16.9.20

Pode-se escolher entre ser e parecer? Não



«Mesmo que seja um reconhecimento de fragilidade, não há como rejeitar que a política é uma aparência. Antes que me atirem uma pedra, deixem-me reforçar: é uma aparência e tem que ser assim mesmo (é também mais do que isso, mas já lá vou). Votamos em quem identificamos, a cujo percurso, debates, discursos, e arroubos assistimos e até, nalguns casos, sobre quem lemos questionários de Proust e trivialidades avulsas. Olhamos para os partidos e para as instituições como velhos vizinhos, cujas ideias, propostas e até manias adivinhamos e medimos pelo que nos parecem. O sistema democrático, que é este que nos organiza, coloca a maioria da população no lugar do espectador e, por isso, a aparência conta, como é que não havia de contar? Se não vemos, não sabemos; se não reconhecemos, não conhecemos.
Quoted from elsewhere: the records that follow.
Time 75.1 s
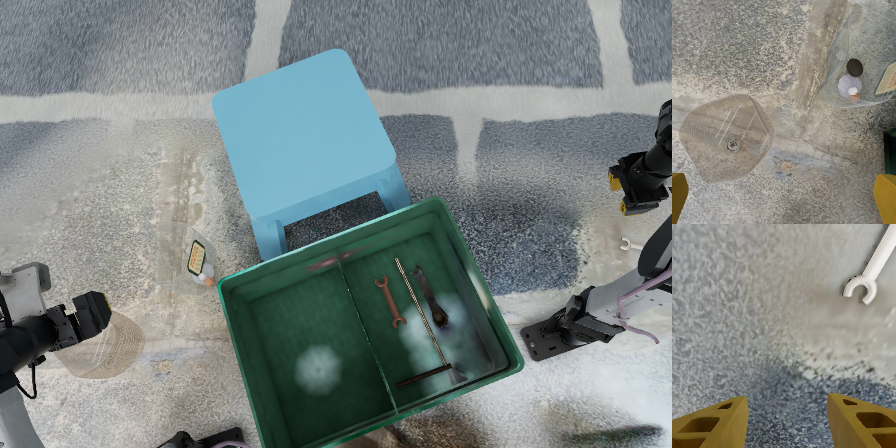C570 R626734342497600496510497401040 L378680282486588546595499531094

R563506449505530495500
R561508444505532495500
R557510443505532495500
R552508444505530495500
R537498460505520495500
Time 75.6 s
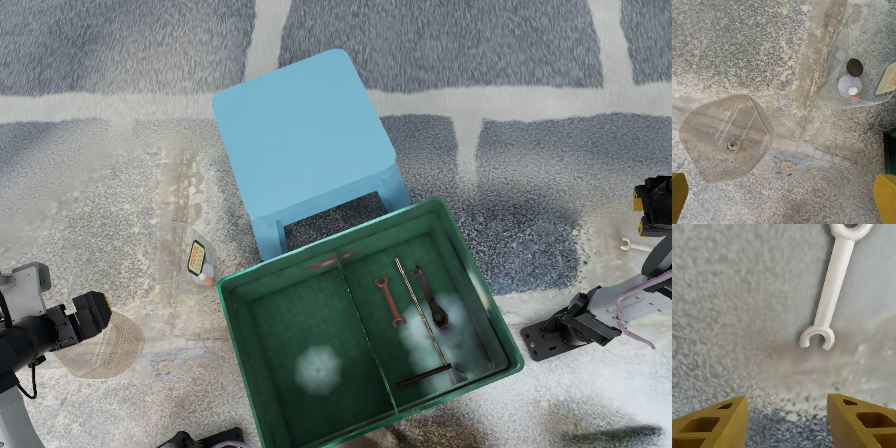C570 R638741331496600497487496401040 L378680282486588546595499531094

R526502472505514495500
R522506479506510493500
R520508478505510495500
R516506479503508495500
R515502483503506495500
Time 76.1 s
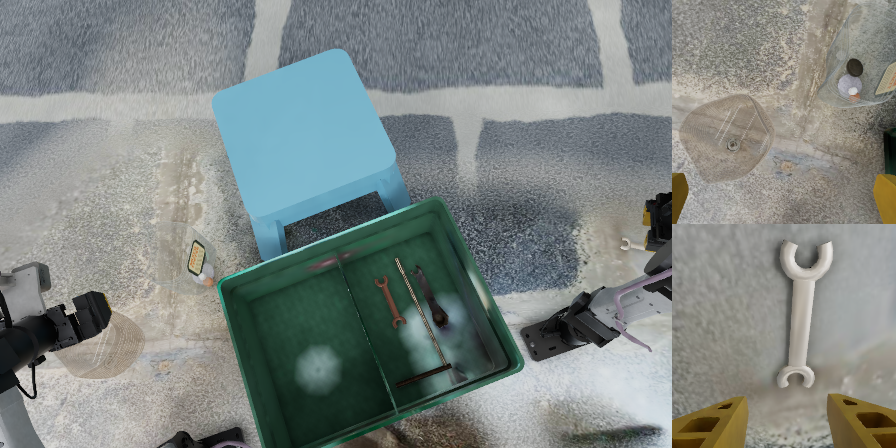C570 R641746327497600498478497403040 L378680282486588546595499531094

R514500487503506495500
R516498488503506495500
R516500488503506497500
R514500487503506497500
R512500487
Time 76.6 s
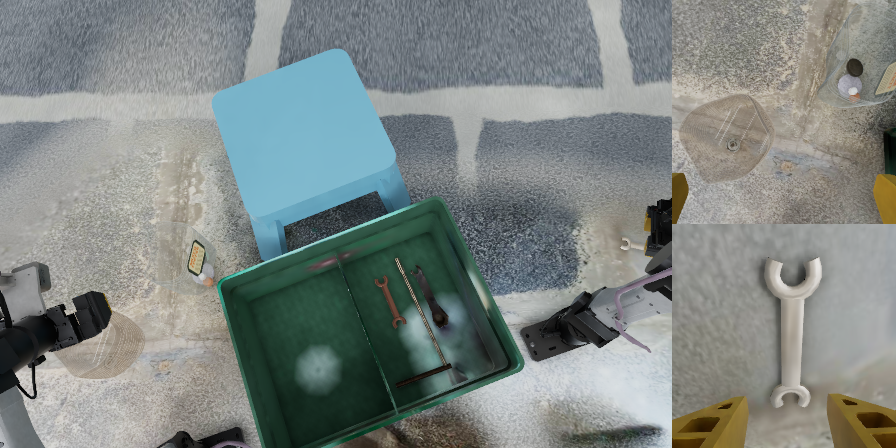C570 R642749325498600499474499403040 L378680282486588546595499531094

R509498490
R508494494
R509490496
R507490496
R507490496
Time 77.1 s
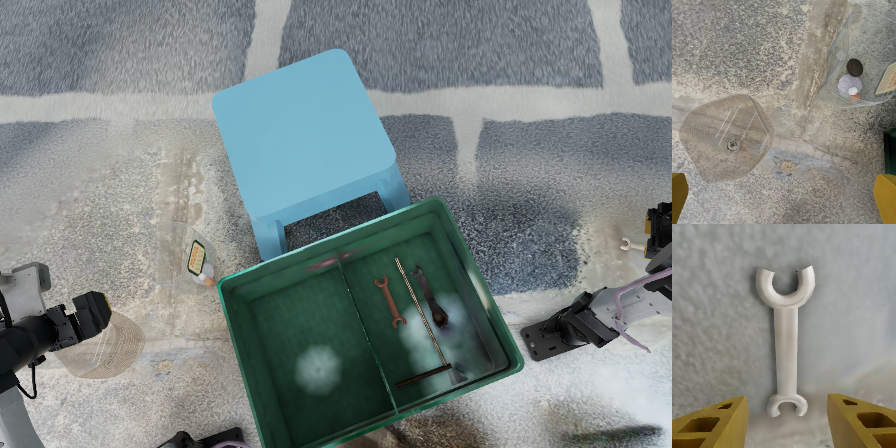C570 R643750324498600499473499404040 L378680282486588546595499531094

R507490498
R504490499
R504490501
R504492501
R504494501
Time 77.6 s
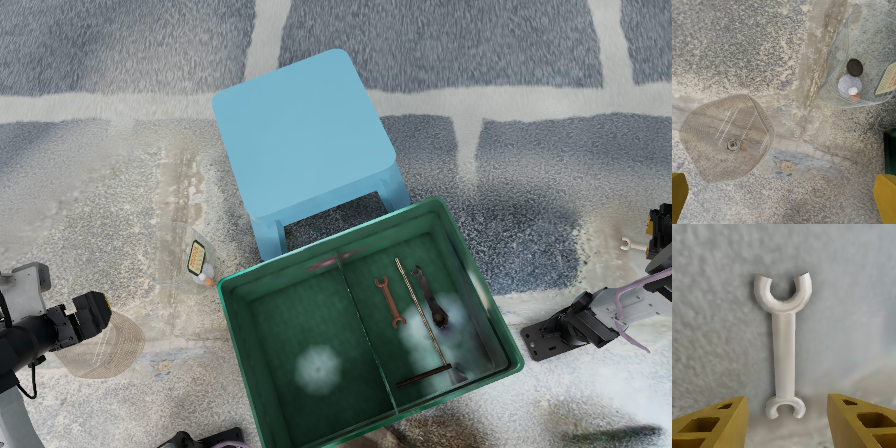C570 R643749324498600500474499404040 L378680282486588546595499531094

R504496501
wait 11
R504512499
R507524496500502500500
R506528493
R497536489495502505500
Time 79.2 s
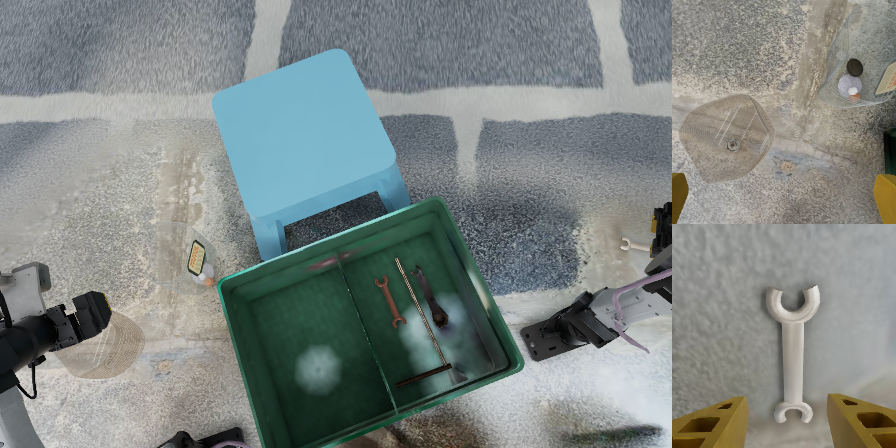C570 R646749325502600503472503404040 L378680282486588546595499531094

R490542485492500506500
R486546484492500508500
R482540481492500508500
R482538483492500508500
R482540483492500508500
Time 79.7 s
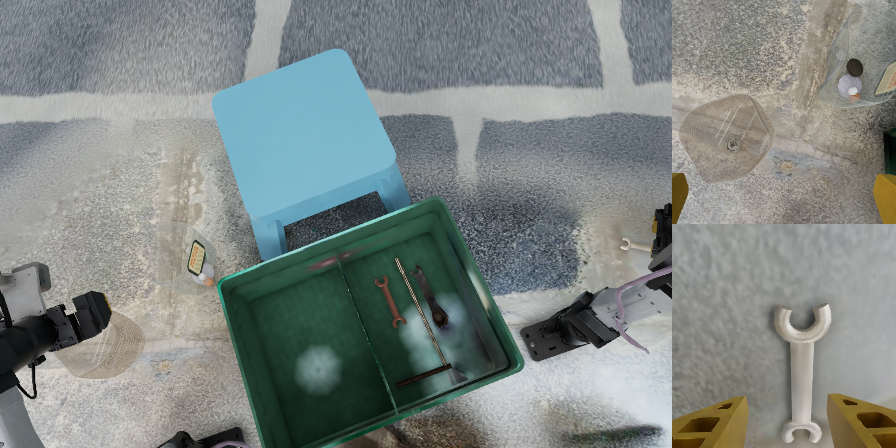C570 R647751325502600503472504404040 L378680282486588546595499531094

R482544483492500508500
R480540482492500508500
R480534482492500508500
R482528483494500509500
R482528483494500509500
Assim sendo, a aparência tem regras e consequências, que não devem ser cruzadas. É o caso do futebol. Um dirigente partidário ou um governante não deve fazer parte de uma direção de clube ou de uma disputa eleitoral num clube, não só por estar a emprestar a sua figura pública a uma fronteira que deve ser reservada (ou, mais frequentemente, a aproveitar-se dela), como por estar a incentivar com essa transgressão uma proximidade sempre suspeita. Repare que o mesmo se deve aplicar a uma igreja. Um político pode ter preferência clubística ou religiosa, é o seu direito inquestionável, mas se tem o mandato da representação geral, não pode submetê-lo a um particularismo que pareça um favor. É bom dizer que, em vários casos, se trata aliás de um frio calculismo (já assisti a um debate de televisão entre dois adeptos de clubes diferentes, ambos deputados do CDS; ou atente-se como Ventura abusou do seu clube para se promover), noutros será puro deslumbramento e paixão. Não deixa de ser sempre errado: parece, mas parece mal.
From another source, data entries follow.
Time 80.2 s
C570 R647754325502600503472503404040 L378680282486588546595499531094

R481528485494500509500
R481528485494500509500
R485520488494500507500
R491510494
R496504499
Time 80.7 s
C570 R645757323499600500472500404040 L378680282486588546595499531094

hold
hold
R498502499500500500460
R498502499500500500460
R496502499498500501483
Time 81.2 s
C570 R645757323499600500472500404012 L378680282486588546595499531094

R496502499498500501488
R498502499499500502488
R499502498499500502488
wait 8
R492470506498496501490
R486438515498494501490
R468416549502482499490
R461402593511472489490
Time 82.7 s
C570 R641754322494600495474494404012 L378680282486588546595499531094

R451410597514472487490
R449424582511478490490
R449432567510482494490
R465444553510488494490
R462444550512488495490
Dir-se-á que isso tem sido banalizado e é verdade. A lista de passados jantares partidários em clubes de futebol em campanha eleitoral é cruel. A tolerância em relação a evocações religiosas por candidaturas políticas tem sido promíscua. Há por isso alguma ingenuidade quando o presidente da Câmara de Lisboa se espanta por só agora ser questionado por um apoio a Vieira que se repete (mas só agora se sabe que as empresas de Vieira provocaram um rombo de 225 milhões e a procissão vai no adro), ou quando o primeiro-ministro se amofina com a invasão do seu território, que diz privado. A privacidade, cuja defesa é uma essência da democracia, incluindo a da preferência clubística ou religiosa ou outra qualquer, deixa de poder ser invocada quando se participa numa lista de apoios que foi definida para ser pública. E o problema é que eles são medidos em cada momento pela aparência, foi o contrato que aceitaram ao candidatarem-se a governar-nos.
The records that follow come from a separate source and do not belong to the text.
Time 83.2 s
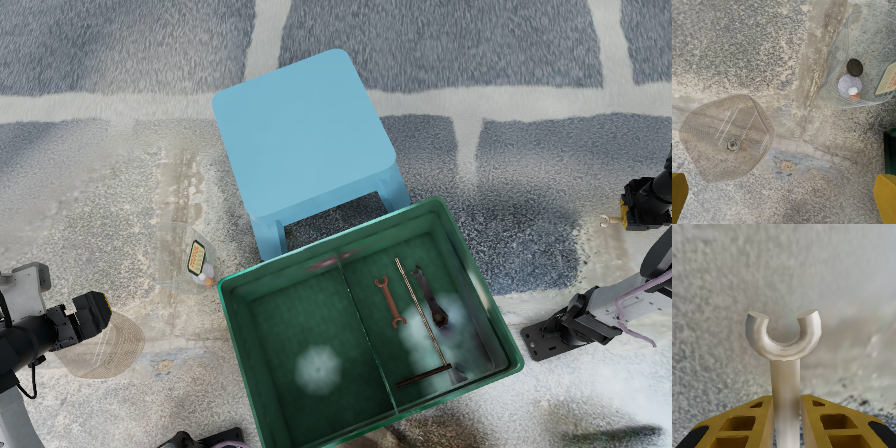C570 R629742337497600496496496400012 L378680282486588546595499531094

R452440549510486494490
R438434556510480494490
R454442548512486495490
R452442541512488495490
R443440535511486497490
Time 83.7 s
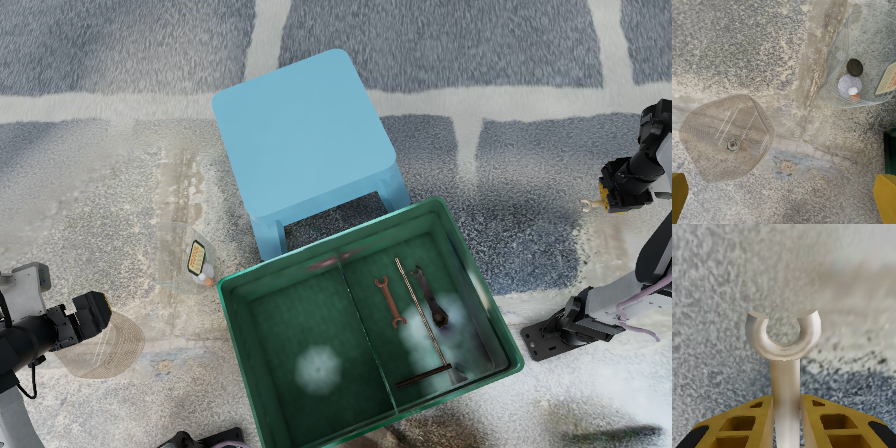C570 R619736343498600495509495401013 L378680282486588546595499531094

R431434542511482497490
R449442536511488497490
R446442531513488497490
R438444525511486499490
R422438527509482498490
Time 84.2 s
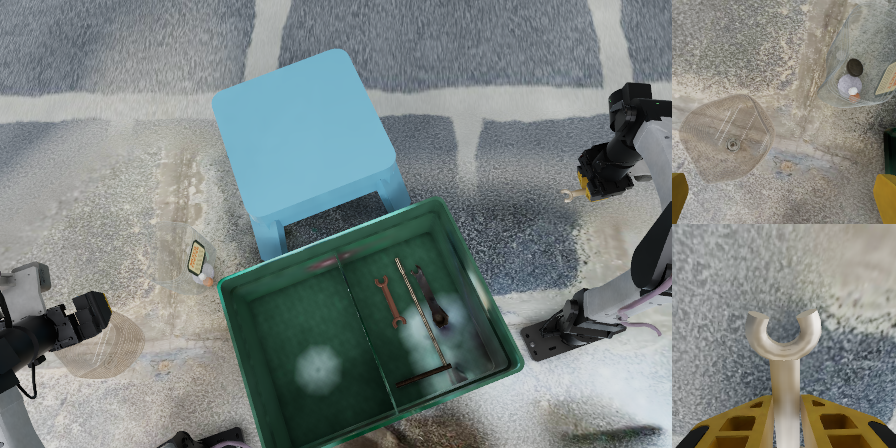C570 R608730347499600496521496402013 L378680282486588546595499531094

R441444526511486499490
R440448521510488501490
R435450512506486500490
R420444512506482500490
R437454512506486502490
Argumentar-se-á que o governante de aparência mais austera e distanciada dos clubes pode ser, na sombra, o que mais promove algum interesse obscuro. Ou seja, não parece mas é. Ora, esse argumento não solicita a dissolução da precaução a respeito das regras de comportamento que evitem a sobreposição entre o interesse geral e a sua instrumentalização para um clube de futebol. Pelo contrário, reforça-as. Se vários governos permitiram regras fiscais duvidosas, fecharam os olhos a contas suspeitas, permitiram a lavagem de dinheiro e outras tropelias no futebol, se câmaras municipais se acotovelaram para oferecer benesses, ou seja, se são, mesmo quando não o parecem, os casos exigem a mesma reprovação.

Assim, a política não pode parecer conivente com interesses clubísticos, ou outros. E também não o pode ser. Já agora, porque o futebol, ou qualquer desporto, vale por ser popular, por ser para toda a gente e, por isso, deveria ser território proibido para a ganância de dirigentes ou o aproveitamento de governantes. Não se pode escolher entre ser e parecer. Tem que se parecer o que se é e ser o que se parece.